Da es in Afrika an erfolgreichen populistischen Politikern fehlt, könnten Zumas Vorbilder aus Lateinamerika stammen, wo ebenfalls extreme Einkommensunterschiede herrschen und die Gewerkschaftsbewegung so wie in Südafrika überaus stark und militant ist. Unter dem massiven Druck der gewöhnlichen Menschen, spürbare Verbesserungen zu erreichen, wird Zuma der Populist rasch vor einer wichtigen Bewährungsprobe stehen: Wird er Lula aus Brasilien kopieren, dem ein bewundernswerter Ausgleich zwischen guter wirtschaftlicher Steuerung und der Umverteilung des Wohlstandes zu den Armen gelang? Oder wird er dem Weg Hugo Chávez’ folgen, eines beliebten Autokraten, der offensichtlich lieber einen Personenkult um sich aufbaut als den Lebensstandard der Armen zu heben.

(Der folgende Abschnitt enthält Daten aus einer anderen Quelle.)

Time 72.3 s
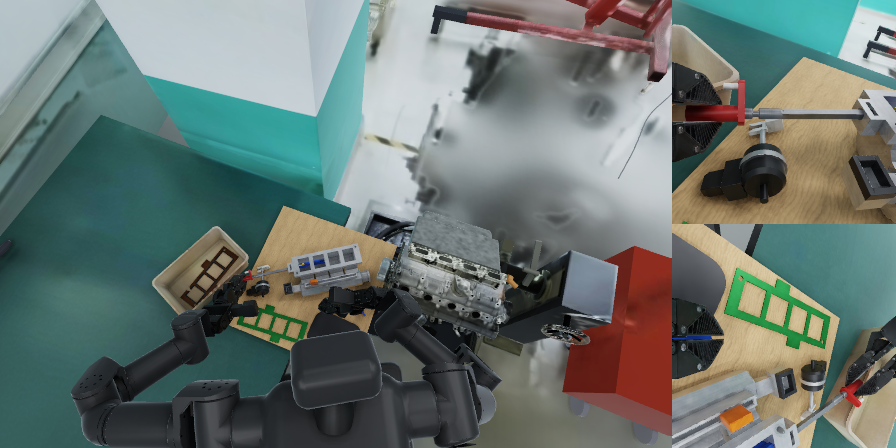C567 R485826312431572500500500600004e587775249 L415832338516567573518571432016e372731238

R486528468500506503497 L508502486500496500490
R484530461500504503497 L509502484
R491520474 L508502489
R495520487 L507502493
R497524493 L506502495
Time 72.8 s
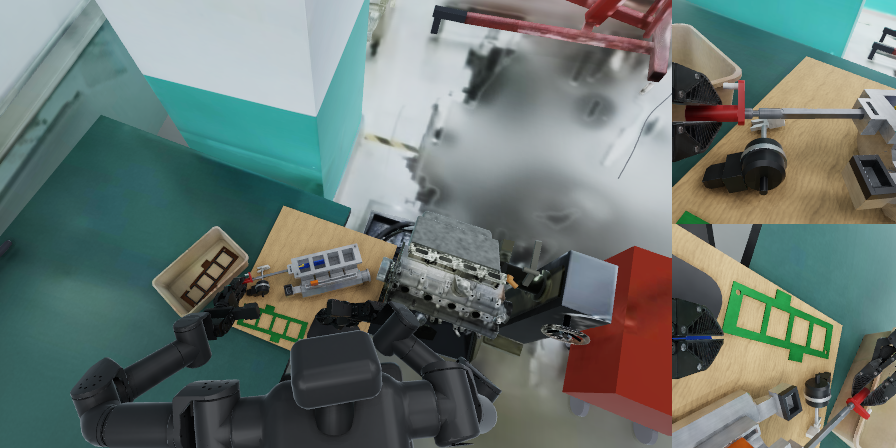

Für Afrika steht Enormes auf dem Spiel. Südafrika ist die größte Ökonomie des Kontinents und bis zur globalen Finanzkrise erlebte man 10 Jahre beständigen Wirtschaftswachstums. In Zeiten des Abschwungs kann sich das immense Kriminalitätsproblem des Landes nur verschärfen. Das gilt auch für die Arbeitslosigkeit, die im Bereich der offiziellen Wirtschaft bereits über 20 Prozent liegt.

Zuma weiß um die Dringlichkeit der Situation. Immerhin ist er 67 Jahre alt und wird wahrscheinlich nur eine Amtszeit dienen. „Wir können uns keine Zeitverschwendung leisten“, sagt er.

Dem politischen Ökonomen Moeletsi Mbeki zufolge, ist Zuma im Grunde seines Herzens „ein Konservativer“.  In diesem Sinne vertritt Zuma das Südafrika von gestern. Er ist Mitglied einer stolzen Generation, die die Apartheid bezwang – und der anschließend ein friedlicher Übergang zu einer schwarzen Mehrheitsregierung gelang. Das bleibt eine der größten Errungenschaften in der jüngeren Geschichte.

Gleichzeitig scheint sich Zumas revolutionäre Generation mit der Führung Südafrikas in der nun seit 15 Jahren dauernden Ära nach der Apartheid noch immer unwohl zu fühlen. In einer Region, wo die älteren Menschen sehr verehrt werden, muss Zumas Bindung an landestypische Traditionen eine gleichwertige Offenheit gegenüber den Bedürfnissen der Jugend des Landes gegenüberstehen.

Drei von zehn Südafrikanern sind jünger als 15 und das bedeutet, dass sie nicht einen Tag unter der Apartheid gelebt haben. Irgendwie muss Zuma einen Weg finden, einerseits das Engagement seiner Generation hinsichtlich ethnischer Gerechtigkeit und nationaler Befreiung zu würdigen und andererseits den Massen, die täglich unter Klassenunterschieden leiden und sich nach materiellen Verbesserungen sehnen, mehr Mitwirkungsmöglichkeiten einzuräumen.

G. Pascal Zachary verfasste seine Lebenserinnerungen unter dem Titel  Married to Africa.